发布时间：2019-01-09 14:05

【摘要】：风力发电系统的核心部分就是并网逆变器,逆变器对于风力发电机而言,相当于是非线性负载,能够带来大量的谐波,因此在风力发电系统中,尤其网侧滤波器是不可或缺的。并网逆变系统的后级输出滤波器有三种类型:L、LC、LCL。比较三者的滤波性能,可以发现在开关频率比较低的并网逆变系统中,L、LC滤波器需要较大的电感量才能满足对高次谐波的滤波要求,成本较高。由于高次谐波衰减特性好以及所需较小电感等特点,LCL滤波器在并网逆变系统中逐渐替换了传统的L、LC滤波器。但是LCL滤波器的引入,会给系统带来谐振问题,需要采用适当的控制策略来解决这一问题。

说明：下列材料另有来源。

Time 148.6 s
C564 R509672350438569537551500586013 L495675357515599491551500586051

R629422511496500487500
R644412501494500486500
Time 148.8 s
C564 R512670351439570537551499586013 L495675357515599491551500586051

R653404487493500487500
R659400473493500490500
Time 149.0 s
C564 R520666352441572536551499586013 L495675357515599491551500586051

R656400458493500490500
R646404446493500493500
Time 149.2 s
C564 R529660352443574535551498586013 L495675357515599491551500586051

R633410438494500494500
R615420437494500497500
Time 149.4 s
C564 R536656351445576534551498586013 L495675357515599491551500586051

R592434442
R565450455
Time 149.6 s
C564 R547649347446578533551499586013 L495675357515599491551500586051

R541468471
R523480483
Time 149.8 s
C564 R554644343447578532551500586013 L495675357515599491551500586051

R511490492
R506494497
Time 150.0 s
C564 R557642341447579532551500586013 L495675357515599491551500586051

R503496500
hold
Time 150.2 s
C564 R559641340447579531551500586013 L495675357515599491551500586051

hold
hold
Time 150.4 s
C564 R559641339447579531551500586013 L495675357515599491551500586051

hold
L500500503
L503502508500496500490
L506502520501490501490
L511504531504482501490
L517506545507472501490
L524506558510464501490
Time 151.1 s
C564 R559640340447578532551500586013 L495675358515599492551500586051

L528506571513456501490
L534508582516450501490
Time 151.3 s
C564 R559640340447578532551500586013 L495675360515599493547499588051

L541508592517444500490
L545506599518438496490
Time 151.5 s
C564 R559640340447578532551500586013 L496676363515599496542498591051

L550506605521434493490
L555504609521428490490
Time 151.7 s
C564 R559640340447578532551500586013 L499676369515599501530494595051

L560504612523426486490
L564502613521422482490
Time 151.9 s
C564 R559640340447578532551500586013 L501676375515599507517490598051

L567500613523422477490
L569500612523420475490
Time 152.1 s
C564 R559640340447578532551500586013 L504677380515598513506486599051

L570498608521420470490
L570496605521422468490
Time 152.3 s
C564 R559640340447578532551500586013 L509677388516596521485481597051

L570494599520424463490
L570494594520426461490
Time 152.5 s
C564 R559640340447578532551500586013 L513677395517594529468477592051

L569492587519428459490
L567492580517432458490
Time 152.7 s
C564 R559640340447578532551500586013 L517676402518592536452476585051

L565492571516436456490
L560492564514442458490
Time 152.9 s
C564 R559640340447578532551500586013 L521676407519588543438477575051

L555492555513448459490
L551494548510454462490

所以本文以LCL滤波器并网逆变系统为研究对象,研究了在理想电网电压和不平衡电网电压两种情况下的电流控制策略。本文首先对LCL滤波器进行了分析设计,然后建立了LCL滤波并网逆变系统在理想电压条件和不平衡电网条件下数学模型。在理想电压条件下,分别研究了网侧电流反馈和逆变器侧电流反馈控制策略。针对LCL滤波器的谐振问题,讨论有源阻尼法和无源阻尼法的抑制效果。无源阻尼法易于实现,但增加了系统成本;有源阻尼可以较好地抑制谐振峰,然而控制却变得复杂,且参数偏差和逆变器的开关频率表都会制约有源阻尼法。在此基础上,基于抵消控制系统传递函数零极点的思路,就提出了“LCCL”电流反馈控制策略,让并网逆变控制系统将由三阶降阶为一阶。相对于前面的传统电流反馈控制方法,该方法不需要复杂的计算,可以让控制回路的极点增益大大削弱,使系统运行效率得到提高。当实际系统运行在不平衡电网条件时,“LCCL”电流反馈控制策略不一定能够适用,所以需要研究不平衡电网条件下的控制策略。本文针对传统控制策略在不平衡电网条件下瞬时功率特性方面的问题,提出了协调控制瞬时功率波动与入网电流的幅值不平衡策略。然后对比分析采用PIR(比例积分谐振)和PI(比例积分)控制器的并网逆变系统对谐振的抑制效果和静差的消除效果。发现在不平衡电网电压下,不论低频,还是高频,采用PIR控制器,滤波效果都比较好。但是引入谐振控制器,会将提高系统控制复杂程度,于是提出电网电压前馈并结合逆变器侧电流反馈的无阻尼控制策略,能够消除入网电流受电网电压的控制影响。通过在Matlab/Simulink仿真中对该策略进行验证,发现在不平衡电网电压条件下,加入电网电压前馈的控制系统中入网电流波形仍然呈现对称状态,没有发生变化,降低谐波污染。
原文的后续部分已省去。